Having thus considered the various historical forms of the dragon, let us now look at the other image: the woman clothed with the sun, with the moon under her feet, surrounded by 12 stars. This is also a multidimensional image.

Without any doubt, a first meaning is that it is Our Lady, Mary, clothed with the sun, that is, with God, totally; Mary who lives totally in God, surrounded and penetrated by God’s light. Surrounded by the 12 stars, that is, by the 12 tribes of Israel, by the whole People of God, by the whole Communion of Saints; and at her feet, the moon, the image of death and mortality.

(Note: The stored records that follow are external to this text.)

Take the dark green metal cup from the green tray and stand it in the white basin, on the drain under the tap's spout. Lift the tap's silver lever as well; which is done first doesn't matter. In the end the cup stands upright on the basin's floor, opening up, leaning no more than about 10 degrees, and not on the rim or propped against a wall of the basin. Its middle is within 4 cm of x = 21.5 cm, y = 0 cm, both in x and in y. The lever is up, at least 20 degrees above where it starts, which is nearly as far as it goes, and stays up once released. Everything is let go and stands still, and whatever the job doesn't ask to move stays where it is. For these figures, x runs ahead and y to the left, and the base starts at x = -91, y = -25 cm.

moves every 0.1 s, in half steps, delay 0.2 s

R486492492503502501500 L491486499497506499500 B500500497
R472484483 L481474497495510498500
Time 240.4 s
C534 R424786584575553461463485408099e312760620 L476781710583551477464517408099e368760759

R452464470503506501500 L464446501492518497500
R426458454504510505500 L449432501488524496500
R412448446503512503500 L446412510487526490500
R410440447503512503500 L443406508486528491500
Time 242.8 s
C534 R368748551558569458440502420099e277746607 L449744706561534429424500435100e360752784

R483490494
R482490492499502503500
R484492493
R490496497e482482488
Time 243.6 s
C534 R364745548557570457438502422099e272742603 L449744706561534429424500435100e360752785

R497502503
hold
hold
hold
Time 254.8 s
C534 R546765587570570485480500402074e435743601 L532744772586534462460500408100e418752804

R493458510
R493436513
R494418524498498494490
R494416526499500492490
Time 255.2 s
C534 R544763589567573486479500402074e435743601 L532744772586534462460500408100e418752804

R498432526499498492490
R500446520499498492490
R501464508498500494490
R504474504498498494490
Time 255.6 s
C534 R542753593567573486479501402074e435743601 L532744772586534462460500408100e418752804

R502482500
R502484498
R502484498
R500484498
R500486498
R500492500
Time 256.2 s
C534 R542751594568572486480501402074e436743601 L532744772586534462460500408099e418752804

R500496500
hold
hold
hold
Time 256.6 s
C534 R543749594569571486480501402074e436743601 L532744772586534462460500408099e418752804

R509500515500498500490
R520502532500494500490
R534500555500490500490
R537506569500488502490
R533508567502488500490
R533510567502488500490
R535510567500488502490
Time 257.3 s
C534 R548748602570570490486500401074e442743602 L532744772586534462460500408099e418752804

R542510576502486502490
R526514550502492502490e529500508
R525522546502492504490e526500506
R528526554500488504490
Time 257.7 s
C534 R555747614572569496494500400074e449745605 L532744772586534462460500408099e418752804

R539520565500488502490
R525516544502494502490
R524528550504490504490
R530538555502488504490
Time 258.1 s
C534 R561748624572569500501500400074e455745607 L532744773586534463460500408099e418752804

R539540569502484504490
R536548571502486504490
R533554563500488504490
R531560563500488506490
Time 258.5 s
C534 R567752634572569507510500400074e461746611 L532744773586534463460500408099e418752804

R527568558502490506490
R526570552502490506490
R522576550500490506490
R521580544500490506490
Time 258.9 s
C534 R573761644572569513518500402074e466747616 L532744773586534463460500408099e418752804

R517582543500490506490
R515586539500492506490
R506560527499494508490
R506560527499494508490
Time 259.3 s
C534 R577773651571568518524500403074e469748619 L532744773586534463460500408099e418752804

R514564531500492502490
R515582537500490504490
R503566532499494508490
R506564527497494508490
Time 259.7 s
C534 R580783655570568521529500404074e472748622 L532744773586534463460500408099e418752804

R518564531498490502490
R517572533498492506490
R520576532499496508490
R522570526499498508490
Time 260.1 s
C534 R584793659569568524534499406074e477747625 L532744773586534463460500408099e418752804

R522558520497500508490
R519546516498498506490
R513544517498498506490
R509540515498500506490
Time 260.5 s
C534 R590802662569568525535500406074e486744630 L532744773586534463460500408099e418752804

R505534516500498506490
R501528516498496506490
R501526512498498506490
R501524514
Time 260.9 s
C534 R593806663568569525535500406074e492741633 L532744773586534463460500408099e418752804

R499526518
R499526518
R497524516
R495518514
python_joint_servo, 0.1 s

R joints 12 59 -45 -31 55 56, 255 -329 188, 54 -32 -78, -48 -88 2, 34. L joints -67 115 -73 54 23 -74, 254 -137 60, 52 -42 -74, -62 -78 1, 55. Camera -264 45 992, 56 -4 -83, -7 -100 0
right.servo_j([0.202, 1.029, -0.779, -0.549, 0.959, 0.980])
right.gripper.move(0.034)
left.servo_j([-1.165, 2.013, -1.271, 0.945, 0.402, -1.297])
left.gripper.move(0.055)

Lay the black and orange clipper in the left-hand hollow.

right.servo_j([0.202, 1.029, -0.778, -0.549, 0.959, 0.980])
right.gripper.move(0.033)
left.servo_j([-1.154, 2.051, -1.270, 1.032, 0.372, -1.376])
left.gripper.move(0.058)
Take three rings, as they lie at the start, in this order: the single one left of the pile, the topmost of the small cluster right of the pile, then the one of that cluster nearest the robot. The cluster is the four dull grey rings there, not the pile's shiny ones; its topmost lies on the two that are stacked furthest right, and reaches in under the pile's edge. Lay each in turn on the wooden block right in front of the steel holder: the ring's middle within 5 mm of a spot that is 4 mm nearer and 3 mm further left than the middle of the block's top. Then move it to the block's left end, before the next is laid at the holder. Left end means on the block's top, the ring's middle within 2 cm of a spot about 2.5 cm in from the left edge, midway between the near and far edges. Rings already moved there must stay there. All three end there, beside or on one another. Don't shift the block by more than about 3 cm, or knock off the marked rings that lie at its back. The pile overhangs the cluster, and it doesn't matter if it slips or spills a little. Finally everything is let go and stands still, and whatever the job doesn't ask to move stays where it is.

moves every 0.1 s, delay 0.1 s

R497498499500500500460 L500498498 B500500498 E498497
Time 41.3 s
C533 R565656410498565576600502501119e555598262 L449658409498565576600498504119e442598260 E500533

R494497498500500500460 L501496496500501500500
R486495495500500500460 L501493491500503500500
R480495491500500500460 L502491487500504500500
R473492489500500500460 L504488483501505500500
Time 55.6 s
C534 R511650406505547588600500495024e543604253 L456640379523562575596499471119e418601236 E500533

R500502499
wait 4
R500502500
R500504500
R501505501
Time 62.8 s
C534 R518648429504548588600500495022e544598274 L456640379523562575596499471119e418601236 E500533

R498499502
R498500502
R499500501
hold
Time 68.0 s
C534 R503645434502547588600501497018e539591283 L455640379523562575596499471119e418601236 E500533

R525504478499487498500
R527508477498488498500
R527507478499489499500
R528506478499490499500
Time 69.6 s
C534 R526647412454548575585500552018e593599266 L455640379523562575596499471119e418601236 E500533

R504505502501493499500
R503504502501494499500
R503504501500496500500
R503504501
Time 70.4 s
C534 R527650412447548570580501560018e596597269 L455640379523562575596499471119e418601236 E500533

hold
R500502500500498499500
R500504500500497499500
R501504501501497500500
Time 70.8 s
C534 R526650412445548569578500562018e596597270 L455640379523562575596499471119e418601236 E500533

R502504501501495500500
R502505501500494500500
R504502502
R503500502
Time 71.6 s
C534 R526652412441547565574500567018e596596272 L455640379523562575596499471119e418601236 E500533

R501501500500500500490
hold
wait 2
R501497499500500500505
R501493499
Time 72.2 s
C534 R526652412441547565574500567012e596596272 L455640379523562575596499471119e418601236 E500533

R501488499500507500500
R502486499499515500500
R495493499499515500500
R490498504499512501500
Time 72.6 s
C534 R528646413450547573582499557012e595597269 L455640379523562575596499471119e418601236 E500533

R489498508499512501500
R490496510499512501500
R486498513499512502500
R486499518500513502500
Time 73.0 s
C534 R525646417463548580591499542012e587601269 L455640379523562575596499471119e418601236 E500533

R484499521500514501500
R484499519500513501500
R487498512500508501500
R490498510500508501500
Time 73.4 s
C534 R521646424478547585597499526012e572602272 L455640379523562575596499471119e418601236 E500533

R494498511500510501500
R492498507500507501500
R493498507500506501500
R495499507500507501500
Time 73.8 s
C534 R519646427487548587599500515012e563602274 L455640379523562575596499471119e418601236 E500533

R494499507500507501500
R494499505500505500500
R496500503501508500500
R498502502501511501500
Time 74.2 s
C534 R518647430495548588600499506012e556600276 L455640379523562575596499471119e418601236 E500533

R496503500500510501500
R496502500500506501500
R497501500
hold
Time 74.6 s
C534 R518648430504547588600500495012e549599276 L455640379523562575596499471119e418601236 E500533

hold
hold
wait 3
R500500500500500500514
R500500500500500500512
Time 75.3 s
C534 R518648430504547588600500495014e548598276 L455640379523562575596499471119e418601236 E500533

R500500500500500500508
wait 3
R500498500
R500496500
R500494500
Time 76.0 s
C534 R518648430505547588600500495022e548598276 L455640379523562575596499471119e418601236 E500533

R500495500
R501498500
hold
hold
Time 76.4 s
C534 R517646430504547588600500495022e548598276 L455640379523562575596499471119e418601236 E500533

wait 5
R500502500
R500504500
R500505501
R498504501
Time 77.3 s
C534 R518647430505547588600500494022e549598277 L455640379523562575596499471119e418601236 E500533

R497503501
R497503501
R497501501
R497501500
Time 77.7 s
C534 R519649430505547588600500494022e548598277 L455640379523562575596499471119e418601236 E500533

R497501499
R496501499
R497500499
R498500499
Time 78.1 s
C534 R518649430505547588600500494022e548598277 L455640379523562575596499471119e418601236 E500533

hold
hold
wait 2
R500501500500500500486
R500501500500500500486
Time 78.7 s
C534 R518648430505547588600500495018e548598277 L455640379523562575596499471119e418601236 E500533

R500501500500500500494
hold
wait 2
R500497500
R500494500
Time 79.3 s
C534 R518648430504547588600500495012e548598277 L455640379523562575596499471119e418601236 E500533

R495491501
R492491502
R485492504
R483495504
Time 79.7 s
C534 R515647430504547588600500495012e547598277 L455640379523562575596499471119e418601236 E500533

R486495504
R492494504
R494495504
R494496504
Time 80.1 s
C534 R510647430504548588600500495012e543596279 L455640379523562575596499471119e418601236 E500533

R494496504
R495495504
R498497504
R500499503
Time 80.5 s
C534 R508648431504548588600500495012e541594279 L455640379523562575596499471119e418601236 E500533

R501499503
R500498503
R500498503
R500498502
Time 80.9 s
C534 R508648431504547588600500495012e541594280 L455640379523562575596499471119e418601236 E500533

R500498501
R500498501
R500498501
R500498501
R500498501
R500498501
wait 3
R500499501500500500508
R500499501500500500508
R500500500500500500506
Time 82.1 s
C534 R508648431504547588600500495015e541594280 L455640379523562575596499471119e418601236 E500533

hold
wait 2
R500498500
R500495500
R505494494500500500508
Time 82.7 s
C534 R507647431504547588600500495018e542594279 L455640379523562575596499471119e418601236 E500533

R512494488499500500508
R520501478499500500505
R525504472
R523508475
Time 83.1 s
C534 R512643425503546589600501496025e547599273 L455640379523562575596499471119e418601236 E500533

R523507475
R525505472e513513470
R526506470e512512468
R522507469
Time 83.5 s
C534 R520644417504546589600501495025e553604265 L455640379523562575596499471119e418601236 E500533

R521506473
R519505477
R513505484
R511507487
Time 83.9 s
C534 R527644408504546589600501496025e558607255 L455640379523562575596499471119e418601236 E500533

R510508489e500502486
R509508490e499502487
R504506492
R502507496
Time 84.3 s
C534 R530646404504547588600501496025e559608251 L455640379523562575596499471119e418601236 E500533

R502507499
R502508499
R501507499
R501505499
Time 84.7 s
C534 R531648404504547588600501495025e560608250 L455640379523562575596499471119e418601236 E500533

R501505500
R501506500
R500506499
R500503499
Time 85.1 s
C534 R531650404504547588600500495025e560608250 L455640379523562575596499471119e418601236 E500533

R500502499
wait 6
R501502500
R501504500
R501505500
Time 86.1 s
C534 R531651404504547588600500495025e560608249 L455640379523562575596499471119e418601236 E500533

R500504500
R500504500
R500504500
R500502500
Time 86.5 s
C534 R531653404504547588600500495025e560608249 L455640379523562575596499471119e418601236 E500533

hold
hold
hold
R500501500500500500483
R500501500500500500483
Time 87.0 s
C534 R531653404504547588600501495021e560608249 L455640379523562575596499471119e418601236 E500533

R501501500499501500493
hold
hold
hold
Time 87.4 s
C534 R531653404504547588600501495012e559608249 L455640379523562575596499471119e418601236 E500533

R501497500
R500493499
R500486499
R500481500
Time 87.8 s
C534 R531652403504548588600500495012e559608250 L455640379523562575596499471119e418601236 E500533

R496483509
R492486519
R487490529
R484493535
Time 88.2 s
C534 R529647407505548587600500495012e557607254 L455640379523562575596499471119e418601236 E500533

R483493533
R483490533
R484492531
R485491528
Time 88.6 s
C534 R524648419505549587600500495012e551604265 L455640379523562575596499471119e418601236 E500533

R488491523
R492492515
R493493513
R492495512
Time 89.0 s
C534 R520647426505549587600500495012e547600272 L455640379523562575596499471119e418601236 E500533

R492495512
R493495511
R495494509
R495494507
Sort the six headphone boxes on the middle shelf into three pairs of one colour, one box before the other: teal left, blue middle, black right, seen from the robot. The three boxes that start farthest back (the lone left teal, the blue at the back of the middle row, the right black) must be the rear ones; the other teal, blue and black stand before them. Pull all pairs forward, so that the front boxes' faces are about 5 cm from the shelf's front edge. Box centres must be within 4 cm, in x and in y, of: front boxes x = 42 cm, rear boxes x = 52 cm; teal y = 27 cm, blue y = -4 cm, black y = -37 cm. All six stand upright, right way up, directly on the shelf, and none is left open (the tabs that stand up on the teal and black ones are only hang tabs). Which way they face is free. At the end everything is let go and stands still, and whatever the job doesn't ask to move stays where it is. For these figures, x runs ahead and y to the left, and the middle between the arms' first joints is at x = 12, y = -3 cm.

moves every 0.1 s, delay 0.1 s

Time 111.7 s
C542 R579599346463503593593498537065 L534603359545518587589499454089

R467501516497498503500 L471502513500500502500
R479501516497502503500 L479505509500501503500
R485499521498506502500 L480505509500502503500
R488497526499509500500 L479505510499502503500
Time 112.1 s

Mary has left death behind her; she is totally clothed in life, she is taken up body and soul into God’s glory and thus, placed in glory after overcoming death, she says to us: Take heart, it is love that wins in the end!

The message of my life was: I am the handmaid of God, my life has been a gift of myself to God and my neighbour. And this life of service now arrives in real life. May you too have trust and have the courage to live like this, countering all the threats of the dragon.

This is the first meaning of the woman whom Mary succeeded in being. The “woman clothed with the sun” is the great sign of the victory of love, of the victory of goodness, of the victory of God; a great sign of consolation.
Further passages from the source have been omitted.